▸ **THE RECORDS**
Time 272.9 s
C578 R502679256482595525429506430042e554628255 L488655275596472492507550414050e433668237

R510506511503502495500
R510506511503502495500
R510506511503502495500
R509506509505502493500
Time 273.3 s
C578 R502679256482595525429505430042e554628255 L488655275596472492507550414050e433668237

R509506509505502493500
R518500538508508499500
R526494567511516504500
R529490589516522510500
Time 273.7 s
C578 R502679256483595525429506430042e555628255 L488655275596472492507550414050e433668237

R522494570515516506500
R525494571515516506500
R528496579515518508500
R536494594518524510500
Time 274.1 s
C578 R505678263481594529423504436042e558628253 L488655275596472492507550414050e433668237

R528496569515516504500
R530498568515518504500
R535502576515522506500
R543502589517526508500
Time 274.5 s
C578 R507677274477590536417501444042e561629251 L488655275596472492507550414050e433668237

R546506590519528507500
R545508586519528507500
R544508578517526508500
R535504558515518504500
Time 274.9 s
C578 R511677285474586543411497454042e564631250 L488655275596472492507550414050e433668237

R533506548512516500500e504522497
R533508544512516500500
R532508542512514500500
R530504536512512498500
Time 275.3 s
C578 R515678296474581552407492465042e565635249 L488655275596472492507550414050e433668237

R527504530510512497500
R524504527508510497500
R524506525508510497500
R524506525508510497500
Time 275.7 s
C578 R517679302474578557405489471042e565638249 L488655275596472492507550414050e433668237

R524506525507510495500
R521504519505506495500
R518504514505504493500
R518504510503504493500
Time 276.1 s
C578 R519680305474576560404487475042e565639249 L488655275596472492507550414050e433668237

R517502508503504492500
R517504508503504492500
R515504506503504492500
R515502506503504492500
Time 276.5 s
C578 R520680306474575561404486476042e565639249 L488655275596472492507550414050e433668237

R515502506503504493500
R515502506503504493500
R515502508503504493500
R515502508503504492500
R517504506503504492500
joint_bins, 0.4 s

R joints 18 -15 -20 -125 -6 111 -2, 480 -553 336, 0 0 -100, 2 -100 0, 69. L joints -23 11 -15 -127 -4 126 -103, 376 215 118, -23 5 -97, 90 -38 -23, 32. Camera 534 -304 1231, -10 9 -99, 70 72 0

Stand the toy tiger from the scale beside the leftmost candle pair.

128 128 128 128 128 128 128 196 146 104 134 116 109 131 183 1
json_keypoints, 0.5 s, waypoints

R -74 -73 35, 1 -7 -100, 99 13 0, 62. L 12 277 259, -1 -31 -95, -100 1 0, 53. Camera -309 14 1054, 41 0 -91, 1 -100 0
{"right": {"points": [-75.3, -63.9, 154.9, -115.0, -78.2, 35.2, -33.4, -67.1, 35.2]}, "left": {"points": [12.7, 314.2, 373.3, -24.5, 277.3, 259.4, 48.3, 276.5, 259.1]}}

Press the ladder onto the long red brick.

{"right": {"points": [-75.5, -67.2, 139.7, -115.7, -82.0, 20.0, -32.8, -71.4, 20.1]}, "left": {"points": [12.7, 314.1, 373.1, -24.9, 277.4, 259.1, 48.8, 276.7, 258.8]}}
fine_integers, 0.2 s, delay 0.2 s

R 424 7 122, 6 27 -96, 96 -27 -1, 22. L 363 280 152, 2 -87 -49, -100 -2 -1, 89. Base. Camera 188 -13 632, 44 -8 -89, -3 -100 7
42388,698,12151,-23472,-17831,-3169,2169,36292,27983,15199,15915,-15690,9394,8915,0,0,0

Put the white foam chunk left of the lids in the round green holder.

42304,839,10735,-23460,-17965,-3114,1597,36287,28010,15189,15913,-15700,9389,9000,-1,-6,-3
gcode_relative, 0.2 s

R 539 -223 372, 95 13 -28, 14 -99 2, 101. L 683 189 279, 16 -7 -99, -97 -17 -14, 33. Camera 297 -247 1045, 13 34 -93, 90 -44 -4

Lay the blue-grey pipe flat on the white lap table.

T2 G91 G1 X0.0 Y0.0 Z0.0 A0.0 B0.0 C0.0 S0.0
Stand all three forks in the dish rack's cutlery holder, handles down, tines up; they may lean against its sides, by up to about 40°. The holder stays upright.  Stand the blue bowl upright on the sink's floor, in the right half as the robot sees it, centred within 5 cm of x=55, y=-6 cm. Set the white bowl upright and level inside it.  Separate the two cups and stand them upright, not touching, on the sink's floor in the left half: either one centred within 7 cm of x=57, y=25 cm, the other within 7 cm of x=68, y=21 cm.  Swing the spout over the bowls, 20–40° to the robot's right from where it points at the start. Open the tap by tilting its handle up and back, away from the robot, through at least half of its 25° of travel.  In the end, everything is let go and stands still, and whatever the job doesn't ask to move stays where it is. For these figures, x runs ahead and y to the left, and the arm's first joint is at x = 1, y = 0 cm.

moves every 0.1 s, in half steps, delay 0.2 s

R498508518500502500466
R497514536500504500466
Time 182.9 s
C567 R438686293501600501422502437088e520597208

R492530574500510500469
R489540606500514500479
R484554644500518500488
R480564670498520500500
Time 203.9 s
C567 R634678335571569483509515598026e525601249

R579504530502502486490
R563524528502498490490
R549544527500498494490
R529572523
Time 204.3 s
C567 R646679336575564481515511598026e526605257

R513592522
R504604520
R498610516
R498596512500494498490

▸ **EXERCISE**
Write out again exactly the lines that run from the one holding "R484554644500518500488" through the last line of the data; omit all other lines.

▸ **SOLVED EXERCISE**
R484554644500518500488
R480564670498520500500
Time 203.9 s
C567 R634678335571569483509515598026e525601249

R579504530502502486490
R563524528502498490490
R549544527500498494490
R529572523
Time 204.3 s
C567 R646679336575564481515511598026e526605257

R513592522
R504604520
R498610516
R498596512500494498490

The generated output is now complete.